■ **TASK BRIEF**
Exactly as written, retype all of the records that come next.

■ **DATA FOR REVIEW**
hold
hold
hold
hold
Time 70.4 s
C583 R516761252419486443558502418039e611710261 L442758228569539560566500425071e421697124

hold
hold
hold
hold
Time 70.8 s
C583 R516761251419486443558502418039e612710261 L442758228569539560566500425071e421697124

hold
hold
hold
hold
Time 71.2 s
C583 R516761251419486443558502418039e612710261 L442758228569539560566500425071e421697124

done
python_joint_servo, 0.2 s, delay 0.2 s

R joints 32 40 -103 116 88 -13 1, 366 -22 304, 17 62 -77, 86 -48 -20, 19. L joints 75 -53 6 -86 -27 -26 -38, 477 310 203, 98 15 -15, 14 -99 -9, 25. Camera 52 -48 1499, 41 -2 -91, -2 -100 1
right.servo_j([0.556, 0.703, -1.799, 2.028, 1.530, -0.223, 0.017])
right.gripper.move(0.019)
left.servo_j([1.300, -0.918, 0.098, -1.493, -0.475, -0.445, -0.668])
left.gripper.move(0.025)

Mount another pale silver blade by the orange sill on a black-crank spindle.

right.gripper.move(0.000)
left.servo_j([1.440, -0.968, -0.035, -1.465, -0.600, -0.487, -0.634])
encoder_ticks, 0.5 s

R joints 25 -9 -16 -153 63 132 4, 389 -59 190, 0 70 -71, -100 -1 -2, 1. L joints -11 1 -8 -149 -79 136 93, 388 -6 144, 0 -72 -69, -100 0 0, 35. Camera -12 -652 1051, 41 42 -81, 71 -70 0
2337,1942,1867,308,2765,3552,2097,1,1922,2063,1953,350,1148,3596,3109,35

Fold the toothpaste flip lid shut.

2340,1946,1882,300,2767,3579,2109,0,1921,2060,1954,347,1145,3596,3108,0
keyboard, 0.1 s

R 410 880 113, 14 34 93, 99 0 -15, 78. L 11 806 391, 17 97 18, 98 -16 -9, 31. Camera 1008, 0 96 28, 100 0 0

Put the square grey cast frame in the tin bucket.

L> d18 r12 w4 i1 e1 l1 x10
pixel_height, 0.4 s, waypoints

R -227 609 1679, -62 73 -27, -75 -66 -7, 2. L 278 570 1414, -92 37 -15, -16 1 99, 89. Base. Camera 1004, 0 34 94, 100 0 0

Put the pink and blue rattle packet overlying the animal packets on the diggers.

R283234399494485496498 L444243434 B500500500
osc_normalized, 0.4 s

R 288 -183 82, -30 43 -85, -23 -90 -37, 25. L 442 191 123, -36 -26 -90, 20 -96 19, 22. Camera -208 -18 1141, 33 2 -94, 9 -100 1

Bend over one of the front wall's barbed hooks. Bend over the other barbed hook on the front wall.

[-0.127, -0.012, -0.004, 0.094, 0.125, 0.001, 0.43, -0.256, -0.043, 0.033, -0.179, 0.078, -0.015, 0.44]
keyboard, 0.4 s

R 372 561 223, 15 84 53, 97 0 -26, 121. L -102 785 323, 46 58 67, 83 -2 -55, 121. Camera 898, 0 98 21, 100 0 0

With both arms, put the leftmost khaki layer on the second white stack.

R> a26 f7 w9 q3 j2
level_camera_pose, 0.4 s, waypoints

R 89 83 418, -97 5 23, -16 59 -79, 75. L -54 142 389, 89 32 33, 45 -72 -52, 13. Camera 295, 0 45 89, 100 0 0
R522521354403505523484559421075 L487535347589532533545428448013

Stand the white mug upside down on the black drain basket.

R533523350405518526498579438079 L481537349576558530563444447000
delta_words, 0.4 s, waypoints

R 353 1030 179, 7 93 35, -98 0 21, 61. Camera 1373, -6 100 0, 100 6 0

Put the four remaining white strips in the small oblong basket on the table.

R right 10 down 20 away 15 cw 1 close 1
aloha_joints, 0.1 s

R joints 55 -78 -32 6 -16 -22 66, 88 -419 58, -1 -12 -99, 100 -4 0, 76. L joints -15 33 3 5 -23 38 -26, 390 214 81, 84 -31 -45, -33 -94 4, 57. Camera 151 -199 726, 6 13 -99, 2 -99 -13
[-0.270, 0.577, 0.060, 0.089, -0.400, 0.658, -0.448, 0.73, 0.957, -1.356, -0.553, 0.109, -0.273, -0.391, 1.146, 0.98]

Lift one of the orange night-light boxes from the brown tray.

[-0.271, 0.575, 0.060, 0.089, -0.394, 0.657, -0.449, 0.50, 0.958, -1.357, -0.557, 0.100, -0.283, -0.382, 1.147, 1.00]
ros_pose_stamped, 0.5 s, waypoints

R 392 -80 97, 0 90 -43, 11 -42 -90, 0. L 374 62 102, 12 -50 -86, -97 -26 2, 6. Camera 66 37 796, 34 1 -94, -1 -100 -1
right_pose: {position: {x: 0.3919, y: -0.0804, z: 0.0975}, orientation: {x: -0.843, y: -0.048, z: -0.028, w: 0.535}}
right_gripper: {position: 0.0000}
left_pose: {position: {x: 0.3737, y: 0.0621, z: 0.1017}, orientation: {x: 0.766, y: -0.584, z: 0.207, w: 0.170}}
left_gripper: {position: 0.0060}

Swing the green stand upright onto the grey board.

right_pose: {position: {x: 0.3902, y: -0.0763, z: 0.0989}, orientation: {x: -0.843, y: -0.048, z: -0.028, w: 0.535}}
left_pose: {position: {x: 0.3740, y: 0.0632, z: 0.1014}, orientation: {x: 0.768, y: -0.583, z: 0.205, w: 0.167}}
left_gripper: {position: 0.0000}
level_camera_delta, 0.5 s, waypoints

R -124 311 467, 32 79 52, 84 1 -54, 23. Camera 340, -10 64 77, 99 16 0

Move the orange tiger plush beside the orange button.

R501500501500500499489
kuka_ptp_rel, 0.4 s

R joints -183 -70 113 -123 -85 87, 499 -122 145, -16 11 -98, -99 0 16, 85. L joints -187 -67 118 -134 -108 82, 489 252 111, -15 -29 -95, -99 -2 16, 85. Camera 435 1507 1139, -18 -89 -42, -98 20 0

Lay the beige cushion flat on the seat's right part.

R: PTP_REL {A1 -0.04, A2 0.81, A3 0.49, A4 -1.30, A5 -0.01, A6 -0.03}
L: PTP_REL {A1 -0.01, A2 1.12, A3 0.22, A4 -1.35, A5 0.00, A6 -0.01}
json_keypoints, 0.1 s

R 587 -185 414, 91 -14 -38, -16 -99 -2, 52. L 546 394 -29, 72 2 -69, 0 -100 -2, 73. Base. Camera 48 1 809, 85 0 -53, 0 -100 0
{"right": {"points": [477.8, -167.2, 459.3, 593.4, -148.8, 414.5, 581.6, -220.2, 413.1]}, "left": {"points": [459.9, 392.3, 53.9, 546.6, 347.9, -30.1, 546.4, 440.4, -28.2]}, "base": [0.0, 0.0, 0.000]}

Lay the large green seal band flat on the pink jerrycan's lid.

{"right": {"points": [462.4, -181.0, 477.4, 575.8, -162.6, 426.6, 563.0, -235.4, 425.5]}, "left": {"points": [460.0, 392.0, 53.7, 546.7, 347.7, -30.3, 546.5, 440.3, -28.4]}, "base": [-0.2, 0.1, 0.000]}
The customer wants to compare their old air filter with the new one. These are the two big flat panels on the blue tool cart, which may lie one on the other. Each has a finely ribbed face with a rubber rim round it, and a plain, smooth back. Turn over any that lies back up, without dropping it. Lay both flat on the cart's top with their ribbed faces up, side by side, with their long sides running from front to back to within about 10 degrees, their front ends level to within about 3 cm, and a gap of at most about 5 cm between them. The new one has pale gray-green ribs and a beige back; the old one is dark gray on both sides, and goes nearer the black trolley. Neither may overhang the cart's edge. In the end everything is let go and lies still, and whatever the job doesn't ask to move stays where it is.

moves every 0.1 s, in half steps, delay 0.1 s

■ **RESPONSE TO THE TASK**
hold
hold
hold
hold
Time 70.4 s
C583 R516761252419486443558502418039e611710261 L442758228569539560566500425071e421697124

hold
hold
hold
hold
Time 70.8 s
C583 R516761251419486443558502418039e612710261 L442758228569539560566500425071e421697124

hold
hold
hold
hold
Time 71.2 s
C583 R516761251419486443558502418039e612710261 L442758228569539560566500425071e421697124

done
python_joint_servo, 0.2 s, delay 0.2 s

R joints 32 40 -103 116 88 -13 1, 366 -22 304, 17 62 -77, 86 -48 -20, 19. L joints 75 -53 6 -86 -27 -26 -38, 477 310 203, 98 15 -15, 14 -99 -9, 25. Camera 52 -48 1499, 41 -2 -91, -2 -100 1
right.servo_j([0.556, 0.703, -1.799, 2.028, 1.530, -0.223, 0.017])
right.gripper.move(0.019)
left.servo_j([1.300, -0.918, 0.098, -1.493, -0.475, -0.445, -0.668])
left.gripper.move(0.025)

Mount another pale silver blade by the orange sill on a black-crank spindle.

right.gripper.move(0.000)
left.servo_j([1.440, -0.968, -0.035, -1.465, -0.600, -0.487, -0.634])
encoder_ticks, 0.5 s

R joints 25 -9 -16 -153 63 132 4, 389 -59 190, 0 70 -71, -100 -1 -2, 1. L joints -11 1 -8 -149 -79 136 93, 388 -6 144, 0 -72 -69, -100 0 0, 35. Camera -12 -652 1051, 41 42 -81, 71 -70 0
2337,1942,1867,308,2765,3552,2097,1,1922,2063,1953,350,1148,3596,3109,35

Fold the toothpaste flip lid shut.

2340,1946,1882,300,2767,3579,2109,0,1921,2060,1954,347,1145,3596,3108,0
keyboard, 0.1 s

R 410 880 113, 14 34 93, 99 0 -15, 78. L 11 806 391, 17 97 18, 98 -16 -9, 31. Camera 1008, 0 96 28, 100 0 0

Put the square grey cast frame in the tin bucket.

L> d18 r12 w4 i1 e1 l1 x10
pixel_height, 0.4 s, waypoints

R -227 609 1679, -62 73 -27, -75 -66 -7, 2. L 278 570 1414, -92 37 -15, -16 1 99, 89. Base. Camera 1004, 0 34 94, 100 0 0

Put the pink and blue rattle packet overlying the animal packets on the diggers.

R283234399494485496498 L444243434 B500500500
osc_normalized, 0.4 s

R 288 -183 82, -30 43 -85, -23 -90 -37, 25. L 442 191 123, -36 -26 -90, 20 -96 19, 22. Camera -208 -18 1141, 33 2 -94, 9 -100 1

Bend over one of the front wall's barbed hooks. Bend over the other barbed hook on the front wall.

[-0.127, -0.012, -0.004, 0.094, 0.125, 0.001, 0.43, -0.256, -0.043, 0.033, -0.179, 0.078, -0.015, 0.44]
keyboard, 0.4 s

R 372 561 223, 15 84 53, 97 0 -26, 121. L -102 785 323, 46 58 67, 83 -2 -55, 121. Camera 898, 0 98 21, 100 0 0

With both arms, put the leftmost khaki layer on the second white stack.

R> a26 f7 w9 q3 j2
level_camera_pose, 0.4 s, waypoints

R 89 83 418, -97 5 23, -16 59 -79, 75. L -54 142 389, 89 32 33, 45 -72 -52, 13. Camera 295, 0 45 89, 100 0 0
R522521354403505523484559421075 L487535347589532533545428448013

Stand the white mug upside down on the black drain basket.

R533523350405518526498579438079 L481537349576558530563444447000
delta_words, 0.4 s, waypoints

R 353 1030 179, 7 93 35, -98 0 21, 61. Camera 1373, -6 100 0, 100 6 0

Put the four remaining white strips in the small oblong basket on the table.

R right 10 down 20 away 15 cw 1 close 1
aloha_joints, 0.1 s

R joints 55 -78 -32 6 -16 -22 66, 88 -419 58, -1 -12 -99, 100 -4 0, 76. L joints -15 33 3 5 -23 38 -26, 390 214 81, 84 -31 -45, -33 -94 4, 57. Camera 151 -199 726, 6 13 -99, 2 -99 -13
[-0.270, 0.577, 0.060, 0.089, -0.400, 0.658, -0.448, 0.73, 0.957, -1.356, -0.553, 0.109, -0.273, -0.391, 1.146, 0.98]

Lift one of the orange night-light boxes from the brown tray.

[-0.271, 0.575, 0.060, 0.089, -0.394, 0.657, -0.449, 0.50, 0.958, -1.357, -0.557, 0.100, -0.283, -0.382, 1.147, 1.00]
ros_pose_stamped, 0.5 s, waypoints

R 392 -80 97, 0 90 -43, 11 -42 -90, 0. L 374 62 102, 12 -50 -86, -97 -26 2, 6. Camera 66 37 796, 34 1 -94, -1 -100 -1
right_pose: {position: {x: 0.3919, y: -0.0804, z: 0.0975}, orientation: {x: -0.843, y: -0.048, z: -0.028, w: 0.535}}
right_gripper: {position: 0.0000}
left_pose: {position: {x: 0.3737, y: 0.0621, z: 0.1017}, orientation: {x: 0.766, y: -0.584, z: 0.207, w: 0.170}}
left_gripper: {position: 0.0060}

Swing the green stand upright onto the grey board.

right_pose: {position: {x: 0.3902, y: -0.0763, z: 0.0989}, orientation: {x: -0.843, y: -0.048, z: -0.028, w: 0.535}}
left_pose: {position: {x: 0.3740, y: 0.0632, z: 0.1014}, orientation: {x: 0.768, y: -0.583, z: 0.205, w: 0.167}}
left_gripper: {position: 0.0000}
level_camera_delta, 0.5 s, waypoints

R -124 311 467, 32 79 52, 84 1 -54, 23. Camera 340, -10 64 77, 99 16 0

Move the orange tiger plush beside the orange button.

R501500501500500499489
kuka_ptp_rel, 0.4 s

R joints -183 -70 113 -123 -85 87, 499 -122 145, -16 11 -98, -99 0 16, 85. L joints -187 -67 118 -134 -108 82, 489 252 111, -15 -29 -95, -99 -2 16, 85. Camera 435 1507 1139, -18 -89 -42, -98 20 0

Lay the beige cushion flat on the seat's right part.

R: PTP_REL {A1 -0.04, A2 0.81, A3 0.49, A4 -1.30, A5 -0.01, A6 -0.03}
L: PTP_REL {A1 -0.01, A2 1.12, A3 0.22, A4 -1.35, A5 0.00, A6 -0.01}
json_keypoints, 0.1 s

R 587 -185 414, 91 -14 -38, -16 -99 -2, 52. L 546 394 -29, 72 2 -69, 0 -100 -2, 73. Base. Camera 48 1 809, 85 0 -53, 0 -100 0
{"right": {"points": [477.8, -167.2, 459.3, 593.4, -148.8, 414.5, 581.6, -220.2, 413.1]}, "left": {"points": [459.9, 392.3, 53.9, 546.6, 347.9, -30.1, 546.4, 440.4, -28.2]}, "base": [0.0, 0.0, 0.000]}

Lay the large green seal band flat on the pink jerrycan's lid.

{"right": {"points": [462.4, -181.0, 477.4, 575.8, -162.6, 426.6, 563.0, -235.4, 425.5]}, "left": {"points": [460.0, 392.0, 53.7, 546.7, 347.7, -30.3, 546.5, 440.3, -28.4]}, "base": [-0.2, 0.1, 0.000]}
The customer wants to compare their old air filter with the new one. These are the two big flat panels on the blue tool cart, which may lie one on the other. Each has a finely ribbed face with a rubber rim round it, and a plain, smooth back. Turn over any that lies back up, without dropping it. Lay both flat on the cart's top with their ribbed faces up, side by side, with their long sides running from front to back to within about 10 degrees, their front ends level to within about 3 cm, and a gap of at most about 5 cm between them. The new one has pale gray-green ribs and a beige back; the old one is dark gray on both sides, and goes nearer the black trolley. Neither may overhang the cart's edge. In the end everything is let go and lies still, and whatever the job doesn't ask to move stays where it is.

moves every 0.1 s, in half steps, delay 0.1 s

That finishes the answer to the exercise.